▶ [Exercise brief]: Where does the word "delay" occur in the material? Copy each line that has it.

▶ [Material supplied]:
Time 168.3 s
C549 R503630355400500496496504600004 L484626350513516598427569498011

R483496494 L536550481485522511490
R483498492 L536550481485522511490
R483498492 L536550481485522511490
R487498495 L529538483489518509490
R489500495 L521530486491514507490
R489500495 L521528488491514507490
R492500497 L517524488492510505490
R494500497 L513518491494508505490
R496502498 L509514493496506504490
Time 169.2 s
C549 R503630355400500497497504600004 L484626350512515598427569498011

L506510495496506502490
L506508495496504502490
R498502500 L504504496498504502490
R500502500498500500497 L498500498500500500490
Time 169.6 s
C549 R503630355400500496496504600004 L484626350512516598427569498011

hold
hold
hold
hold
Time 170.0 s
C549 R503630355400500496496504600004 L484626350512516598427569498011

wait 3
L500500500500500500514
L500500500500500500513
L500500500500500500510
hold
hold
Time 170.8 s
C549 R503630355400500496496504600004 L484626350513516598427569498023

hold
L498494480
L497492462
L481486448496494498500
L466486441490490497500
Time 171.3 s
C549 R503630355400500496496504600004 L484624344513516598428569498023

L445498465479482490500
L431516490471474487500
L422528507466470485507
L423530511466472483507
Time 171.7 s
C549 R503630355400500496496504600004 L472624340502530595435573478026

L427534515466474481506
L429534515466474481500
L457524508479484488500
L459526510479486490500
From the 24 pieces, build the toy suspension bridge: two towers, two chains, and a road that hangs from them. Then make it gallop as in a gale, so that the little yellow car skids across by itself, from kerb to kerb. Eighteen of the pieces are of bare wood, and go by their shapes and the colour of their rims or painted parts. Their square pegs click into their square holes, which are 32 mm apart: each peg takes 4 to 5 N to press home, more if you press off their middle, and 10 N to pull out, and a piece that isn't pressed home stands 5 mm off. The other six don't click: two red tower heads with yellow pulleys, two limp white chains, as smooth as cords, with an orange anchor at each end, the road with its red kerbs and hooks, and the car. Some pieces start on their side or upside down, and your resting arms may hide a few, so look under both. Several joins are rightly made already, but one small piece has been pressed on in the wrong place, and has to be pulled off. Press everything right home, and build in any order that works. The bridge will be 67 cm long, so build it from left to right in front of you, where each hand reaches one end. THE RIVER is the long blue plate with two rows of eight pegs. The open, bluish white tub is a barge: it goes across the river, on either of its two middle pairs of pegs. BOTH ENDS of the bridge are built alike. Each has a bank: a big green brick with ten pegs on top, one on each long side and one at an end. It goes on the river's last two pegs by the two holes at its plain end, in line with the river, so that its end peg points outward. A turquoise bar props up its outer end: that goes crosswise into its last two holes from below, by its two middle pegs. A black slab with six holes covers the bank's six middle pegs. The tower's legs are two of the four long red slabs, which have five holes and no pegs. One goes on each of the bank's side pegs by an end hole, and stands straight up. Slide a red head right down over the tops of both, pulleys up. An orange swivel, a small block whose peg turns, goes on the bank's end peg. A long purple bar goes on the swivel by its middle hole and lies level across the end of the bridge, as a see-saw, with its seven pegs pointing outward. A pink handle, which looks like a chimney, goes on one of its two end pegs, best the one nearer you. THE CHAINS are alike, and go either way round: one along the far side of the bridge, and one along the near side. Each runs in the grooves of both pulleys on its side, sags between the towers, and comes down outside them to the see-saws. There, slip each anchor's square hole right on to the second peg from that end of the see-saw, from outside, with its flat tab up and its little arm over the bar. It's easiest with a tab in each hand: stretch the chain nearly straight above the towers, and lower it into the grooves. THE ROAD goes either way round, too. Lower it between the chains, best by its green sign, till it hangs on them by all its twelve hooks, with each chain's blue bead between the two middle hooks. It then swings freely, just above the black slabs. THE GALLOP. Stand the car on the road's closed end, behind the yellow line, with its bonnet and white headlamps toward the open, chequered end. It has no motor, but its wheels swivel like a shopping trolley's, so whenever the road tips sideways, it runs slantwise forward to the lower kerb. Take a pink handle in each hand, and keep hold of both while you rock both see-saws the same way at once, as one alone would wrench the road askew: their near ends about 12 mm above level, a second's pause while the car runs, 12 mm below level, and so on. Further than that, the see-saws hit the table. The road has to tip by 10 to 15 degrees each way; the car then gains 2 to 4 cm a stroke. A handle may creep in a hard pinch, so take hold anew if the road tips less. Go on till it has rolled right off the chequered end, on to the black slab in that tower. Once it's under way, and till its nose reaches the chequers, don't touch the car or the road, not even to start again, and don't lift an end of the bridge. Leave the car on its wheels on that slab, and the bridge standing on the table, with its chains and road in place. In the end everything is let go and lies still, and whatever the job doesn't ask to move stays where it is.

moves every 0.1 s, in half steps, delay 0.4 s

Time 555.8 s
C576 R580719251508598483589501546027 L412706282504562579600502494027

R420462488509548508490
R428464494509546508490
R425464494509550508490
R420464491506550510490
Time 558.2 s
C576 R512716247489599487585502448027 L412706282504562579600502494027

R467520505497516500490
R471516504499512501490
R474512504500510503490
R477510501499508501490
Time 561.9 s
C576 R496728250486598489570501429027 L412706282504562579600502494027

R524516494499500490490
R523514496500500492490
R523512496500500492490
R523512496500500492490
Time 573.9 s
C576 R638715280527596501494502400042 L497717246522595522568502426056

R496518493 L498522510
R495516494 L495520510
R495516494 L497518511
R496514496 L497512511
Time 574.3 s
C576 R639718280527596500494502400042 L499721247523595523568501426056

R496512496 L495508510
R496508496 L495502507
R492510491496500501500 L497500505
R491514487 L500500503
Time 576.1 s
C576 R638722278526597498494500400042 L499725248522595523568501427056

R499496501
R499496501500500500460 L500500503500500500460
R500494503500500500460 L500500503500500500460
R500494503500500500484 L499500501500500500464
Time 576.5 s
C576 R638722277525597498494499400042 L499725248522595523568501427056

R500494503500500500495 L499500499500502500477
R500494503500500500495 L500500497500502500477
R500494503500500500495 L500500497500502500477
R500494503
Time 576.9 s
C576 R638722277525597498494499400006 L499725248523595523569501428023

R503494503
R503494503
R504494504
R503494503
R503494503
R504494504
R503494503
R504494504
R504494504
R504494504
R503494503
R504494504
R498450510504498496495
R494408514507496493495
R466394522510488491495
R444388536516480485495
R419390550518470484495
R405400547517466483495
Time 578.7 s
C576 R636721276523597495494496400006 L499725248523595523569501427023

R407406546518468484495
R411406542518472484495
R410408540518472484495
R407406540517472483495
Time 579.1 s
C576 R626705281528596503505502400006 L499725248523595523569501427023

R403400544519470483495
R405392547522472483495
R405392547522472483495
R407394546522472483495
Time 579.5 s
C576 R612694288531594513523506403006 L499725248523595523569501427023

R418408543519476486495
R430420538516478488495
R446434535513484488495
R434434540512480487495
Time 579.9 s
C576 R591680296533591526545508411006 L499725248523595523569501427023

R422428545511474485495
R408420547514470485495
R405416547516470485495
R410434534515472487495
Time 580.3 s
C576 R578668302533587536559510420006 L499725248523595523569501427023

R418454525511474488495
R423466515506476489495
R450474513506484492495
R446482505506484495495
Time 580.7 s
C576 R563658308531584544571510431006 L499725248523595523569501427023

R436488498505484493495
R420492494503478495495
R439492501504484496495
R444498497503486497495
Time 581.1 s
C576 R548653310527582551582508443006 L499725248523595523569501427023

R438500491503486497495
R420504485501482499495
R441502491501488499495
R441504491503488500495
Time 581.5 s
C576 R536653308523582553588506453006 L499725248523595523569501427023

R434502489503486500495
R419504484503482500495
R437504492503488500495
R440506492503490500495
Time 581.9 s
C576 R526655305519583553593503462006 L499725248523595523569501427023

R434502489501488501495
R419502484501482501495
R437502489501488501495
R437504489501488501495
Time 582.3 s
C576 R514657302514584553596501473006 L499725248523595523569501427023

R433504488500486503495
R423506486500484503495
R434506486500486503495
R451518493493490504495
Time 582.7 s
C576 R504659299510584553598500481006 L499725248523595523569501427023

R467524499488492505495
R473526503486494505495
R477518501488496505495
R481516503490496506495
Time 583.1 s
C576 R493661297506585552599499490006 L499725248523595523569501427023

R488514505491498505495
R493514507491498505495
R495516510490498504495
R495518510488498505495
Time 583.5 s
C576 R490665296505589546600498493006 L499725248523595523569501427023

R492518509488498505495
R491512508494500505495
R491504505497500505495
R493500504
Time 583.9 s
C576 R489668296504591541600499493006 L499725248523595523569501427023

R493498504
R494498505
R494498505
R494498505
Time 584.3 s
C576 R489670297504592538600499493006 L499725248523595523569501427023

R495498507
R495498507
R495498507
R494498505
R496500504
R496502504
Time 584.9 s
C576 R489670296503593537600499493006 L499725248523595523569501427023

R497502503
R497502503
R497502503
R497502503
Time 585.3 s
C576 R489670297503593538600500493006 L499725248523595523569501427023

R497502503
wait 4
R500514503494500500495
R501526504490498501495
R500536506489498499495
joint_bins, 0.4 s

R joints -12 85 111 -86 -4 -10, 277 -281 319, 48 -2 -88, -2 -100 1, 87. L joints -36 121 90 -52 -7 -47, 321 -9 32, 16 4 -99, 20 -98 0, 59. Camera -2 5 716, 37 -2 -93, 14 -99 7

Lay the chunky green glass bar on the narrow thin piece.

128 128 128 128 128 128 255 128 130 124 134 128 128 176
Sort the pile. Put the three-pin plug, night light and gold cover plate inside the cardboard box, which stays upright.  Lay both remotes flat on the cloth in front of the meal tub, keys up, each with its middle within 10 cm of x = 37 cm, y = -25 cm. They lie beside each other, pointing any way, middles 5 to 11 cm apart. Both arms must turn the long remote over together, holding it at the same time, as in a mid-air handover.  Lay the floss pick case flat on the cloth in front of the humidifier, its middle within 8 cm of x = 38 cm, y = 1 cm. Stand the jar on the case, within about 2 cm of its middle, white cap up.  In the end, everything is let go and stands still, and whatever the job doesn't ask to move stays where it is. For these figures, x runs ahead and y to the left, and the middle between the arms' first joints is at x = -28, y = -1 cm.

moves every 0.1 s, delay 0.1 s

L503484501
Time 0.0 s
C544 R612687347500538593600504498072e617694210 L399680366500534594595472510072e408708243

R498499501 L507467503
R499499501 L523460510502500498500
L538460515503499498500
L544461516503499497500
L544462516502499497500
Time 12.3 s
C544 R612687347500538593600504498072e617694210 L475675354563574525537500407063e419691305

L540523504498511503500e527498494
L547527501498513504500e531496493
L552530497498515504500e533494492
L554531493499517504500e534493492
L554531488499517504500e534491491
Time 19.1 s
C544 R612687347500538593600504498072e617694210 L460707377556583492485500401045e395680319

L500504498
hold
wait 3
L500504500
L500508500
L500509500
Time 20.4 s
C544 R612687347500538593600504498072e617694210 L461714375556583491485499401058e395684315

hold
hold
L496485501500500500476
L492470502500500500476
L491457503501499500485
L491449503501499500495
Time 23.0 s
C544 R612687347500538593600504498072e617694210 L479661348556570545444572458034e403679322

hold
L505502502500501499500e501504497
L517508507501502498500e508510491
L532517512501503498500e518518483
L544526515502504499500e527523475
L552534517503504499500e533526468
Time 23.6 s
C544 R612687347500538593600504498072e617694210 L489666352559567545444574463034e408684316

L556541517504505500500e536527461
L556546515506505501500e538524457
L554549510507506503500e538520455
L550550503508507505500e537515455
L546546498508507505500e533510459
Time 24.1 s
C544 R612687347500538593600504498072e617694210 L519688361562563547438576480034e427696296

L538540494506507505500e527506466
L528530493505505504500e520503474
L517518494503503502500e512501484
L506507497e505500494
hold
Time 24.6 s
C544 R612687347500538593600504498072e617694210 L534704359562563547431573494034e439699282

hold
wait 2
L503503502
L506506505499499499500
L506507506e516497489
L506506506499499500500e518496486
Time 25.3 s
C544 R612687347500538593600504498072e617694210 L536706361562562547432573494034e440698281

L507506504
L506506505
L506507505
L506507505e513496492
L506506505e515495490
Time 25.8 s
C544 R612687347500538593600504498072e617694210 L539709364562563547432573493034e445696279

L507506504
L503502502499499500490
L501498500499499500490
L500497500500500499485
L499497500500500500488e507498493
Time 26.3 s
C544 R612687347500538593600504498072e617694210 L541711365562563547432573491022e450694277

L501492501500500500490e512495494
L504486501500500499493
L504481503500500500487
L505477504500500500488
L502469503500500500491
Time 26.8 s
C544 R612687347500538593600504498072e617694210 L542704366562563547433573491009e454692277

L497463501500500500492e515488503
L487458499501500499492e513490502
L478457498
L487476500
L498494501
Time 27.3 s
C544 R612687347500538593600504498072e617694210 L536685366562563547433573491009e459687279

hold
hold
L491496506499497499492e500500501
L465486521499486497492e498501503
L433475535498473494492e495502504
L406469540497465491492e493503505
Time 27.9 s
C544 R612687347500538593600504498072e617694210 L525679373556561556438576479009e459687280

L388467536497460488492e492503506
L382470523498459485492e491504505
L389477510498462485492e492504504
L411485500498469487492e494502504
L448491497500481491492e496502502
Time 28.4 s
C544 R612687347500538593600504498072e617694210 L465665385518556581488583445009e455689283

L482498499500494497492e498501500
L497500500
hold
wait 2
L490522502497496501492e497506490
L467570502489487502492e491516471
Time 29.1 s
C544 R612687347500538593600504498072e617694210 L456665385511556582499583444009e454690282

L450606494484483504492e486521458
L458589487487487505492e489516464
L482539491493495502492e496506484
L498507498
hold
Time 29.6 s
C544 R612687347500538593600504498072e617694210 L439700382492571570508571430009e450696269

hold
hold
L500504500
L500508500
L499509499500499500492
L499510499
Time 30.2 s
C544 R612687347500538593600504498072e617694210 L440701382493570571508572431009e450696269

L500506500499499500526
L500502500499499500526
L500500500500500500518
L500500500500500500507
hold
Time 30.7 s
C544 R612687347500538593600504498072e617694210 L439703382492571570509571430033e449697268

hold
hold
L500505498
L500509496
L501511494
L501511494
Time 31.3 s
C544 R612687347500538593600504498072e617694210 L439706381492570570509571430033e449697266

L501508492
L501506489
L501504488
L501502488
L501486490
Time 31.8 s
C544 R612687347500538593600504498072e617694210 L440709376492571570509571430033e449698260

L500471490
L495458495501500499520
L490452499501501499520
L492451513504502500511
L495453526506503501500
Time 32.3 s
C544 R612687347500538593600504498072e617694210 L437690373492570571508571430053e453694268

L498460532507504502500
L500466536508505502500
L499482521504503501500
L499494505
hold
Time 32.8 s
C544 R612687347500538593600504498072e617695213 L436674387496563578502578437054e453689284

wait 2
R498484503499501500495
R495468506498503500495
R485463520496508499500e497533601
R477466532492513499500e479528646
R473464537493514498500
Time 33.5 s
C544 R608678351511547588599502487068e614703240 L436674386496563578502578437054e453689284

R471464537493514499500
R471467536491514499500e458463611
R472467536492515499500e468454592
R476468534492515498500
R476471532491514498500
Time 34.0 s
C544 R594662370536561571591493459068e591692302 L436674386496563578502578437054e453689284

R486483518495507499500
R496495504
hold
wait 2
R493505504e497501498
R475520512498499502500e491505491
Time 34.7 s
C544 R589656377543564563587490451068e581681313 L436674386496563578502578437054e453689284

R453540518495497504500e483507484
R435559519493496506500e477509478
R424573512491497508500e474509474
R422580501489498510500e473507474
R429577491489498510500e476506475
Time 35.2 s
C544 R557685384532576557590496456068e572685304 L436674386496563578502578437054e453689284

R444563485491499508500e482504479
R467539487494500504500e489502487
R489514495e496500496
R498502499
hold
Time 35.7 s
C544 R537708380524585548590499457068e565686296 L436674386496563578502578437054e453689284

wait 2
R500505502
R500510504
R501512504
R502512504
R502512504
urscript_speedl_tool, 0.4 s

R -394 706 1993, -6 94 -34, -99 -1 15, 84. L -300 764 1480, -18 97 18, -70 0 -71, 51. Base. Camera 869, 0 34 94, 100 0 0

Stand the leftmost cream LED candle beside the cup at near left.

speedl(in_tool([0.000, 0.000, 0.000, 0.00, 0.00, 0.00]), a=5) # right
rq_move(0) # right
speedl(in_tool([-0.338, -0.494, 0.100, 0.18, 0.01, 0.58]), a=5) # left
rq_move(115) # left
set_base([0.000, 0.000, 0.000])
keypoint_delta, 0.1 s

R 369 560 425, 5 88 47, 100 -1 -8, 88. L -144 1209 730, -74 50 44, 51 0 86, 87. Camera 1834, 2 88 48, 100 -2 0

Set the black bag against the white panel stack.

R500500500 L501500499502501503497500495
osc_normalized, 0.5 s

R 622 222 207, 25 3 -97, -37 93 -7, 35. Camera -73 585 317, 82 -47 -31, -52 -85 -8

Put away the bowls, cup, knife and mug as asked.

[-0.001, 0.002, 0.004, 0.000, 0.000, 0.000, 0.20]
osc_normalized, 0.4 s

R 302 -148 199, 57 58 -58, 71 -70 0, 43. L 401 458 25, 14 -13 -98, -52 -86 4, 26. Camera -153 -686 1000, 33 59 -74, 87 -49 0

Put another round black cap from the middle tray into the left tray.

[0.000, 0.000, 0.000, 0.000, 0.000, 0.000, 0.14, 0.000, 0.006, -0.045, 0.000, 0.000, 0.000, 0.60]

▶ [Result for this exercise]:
moves every 0.1 s, in half steps, delay 0.4 s
moves every 0.1 s, delay 0.1 s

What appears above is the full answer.